Working with Microsoft, which first discovered the breach and reported it to Mimecast, company researchers found that the threat actors then used the certificate to “connect to a low single-digit number of M365 tenants of our mutual customers from non-Mimecast IP address ranges.” .”

The hackers also gained access to email addresses, contact details and “encrypted and/or hashed and salted credentials”. A limited number of source code sources were also downloaded, but Mimecast said there is no evidence of changes or impact on company products. The company further said there is no evidence that the hackers gained access to email or archive content that Mimecast holds on behalf of its customers.

In a post published Tuesday, Mimecast officials wrote:

While the evidence showed that this certificate was only being used to target a small number of customers, we quickly put in place a plan to mitigate the potential risk to all customers using the certificate. We have made a new certificate connection available and advised these customers and relevant support partners, via email, in-app notifications and outbound calls, to take the precautionary step to migrate to the new connection. Our public blog post provided insight into this stage of the incident.

We’ve coordinated with Microsoft to confirm no further unauthorized use of the compromised Mimecast certificate and worked with our customers and partners to migrate to the new certificate connection. After a majority of our customers implemented the new certificate connection, Microsoft disabled the compromised certificate at our request.

The chosen ones

The attack on SolarWinds’ supply chain came to light in December. Attackers ran it by infecting the Austin, Texas-based company’s software building and distribution system and using it to release an update that was downloaded and installed by 18,000 SolarWinds customers.

Mimecast was one of a small number of those customers who received follow-up malware that allowed the attackers to dig deeper into infected networks to access specific content of interest. White House officials have said at least nine federal agencies and 100 private companies were hit in the attack, which went undetected for months.
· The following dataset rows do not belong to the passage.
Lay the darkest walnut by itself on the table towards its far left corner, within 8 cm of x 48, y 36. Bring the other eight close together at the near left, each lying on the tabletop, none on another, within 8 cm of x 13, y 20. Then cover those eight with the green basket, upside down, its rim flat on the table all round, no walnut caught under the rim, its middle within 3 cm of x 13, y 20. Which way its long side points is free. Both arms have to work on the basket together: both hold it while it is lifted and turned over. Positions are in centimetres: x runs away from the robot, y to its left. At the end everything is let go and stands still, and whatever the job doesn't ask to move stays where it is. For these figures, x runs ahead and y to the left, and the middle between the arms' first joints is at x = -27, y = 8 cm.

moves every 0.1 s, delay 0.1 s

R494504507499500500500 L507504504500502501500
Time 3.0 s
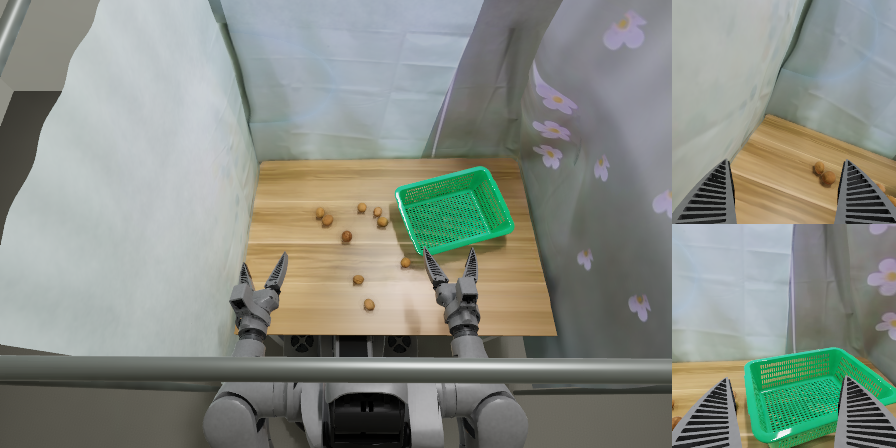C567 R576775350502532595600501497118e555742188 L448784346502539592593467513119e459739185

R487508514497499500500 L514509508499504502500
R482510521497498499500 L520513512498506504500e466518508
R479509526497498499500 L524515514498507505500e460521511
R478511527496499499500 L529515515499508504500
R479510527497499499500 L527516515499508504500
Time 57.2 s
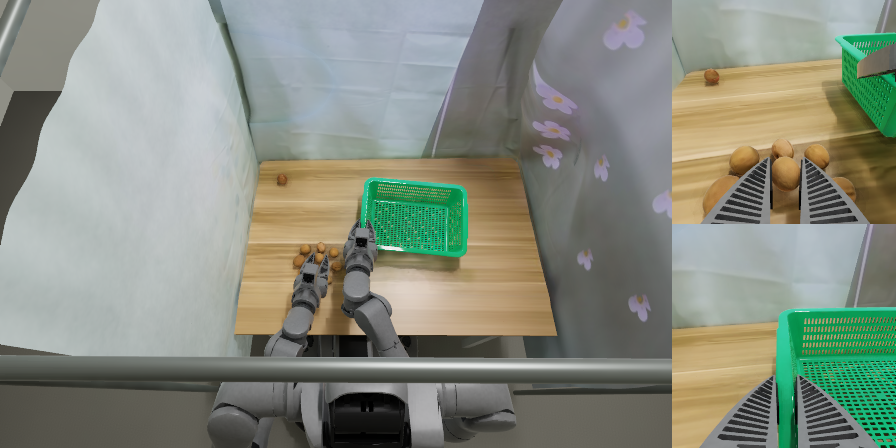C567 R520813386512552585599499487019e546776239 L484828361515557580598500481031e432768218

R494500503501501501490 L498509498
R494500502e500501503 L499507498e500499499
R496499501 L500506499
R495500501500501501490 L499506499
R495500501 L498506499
Compromising certificates allows hackers to read and modify encrypted data as it travels across the Internet. For that to happen, a hacker must first be given the ability to check the connection in and out of a target’s network. Typically, certificate compromises require access to highly fortified storage devices that store private encryption keys. That access usually requires deep hacking or insider access.
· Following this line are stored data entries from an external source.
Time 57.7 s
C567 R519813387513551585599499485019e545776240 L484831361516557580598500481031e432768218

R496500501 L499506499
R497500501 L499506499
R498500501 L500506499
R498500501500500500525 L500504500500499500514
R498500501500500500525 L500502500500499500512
To underline how surgical the attack on the supply chain was, Mimecast was among the small percentage of SolarWinds customers who experienced a follow-up attack. In turn, of the thousands of Mimecast customers who allegedly used the compromised certificate, fewer than 10 were targeted. Limiting the number of targets receiving follow-up malware and launching service attacks in the US were two of the ways the hackers kept their operation undetected.

When Mimecast first disclosed the compromised certificate in January, the similarities with parts of the SolarWinds attack generated speculation that the two events were related. Tuesday’s Mimecast post is the first formal confirmation of that connection.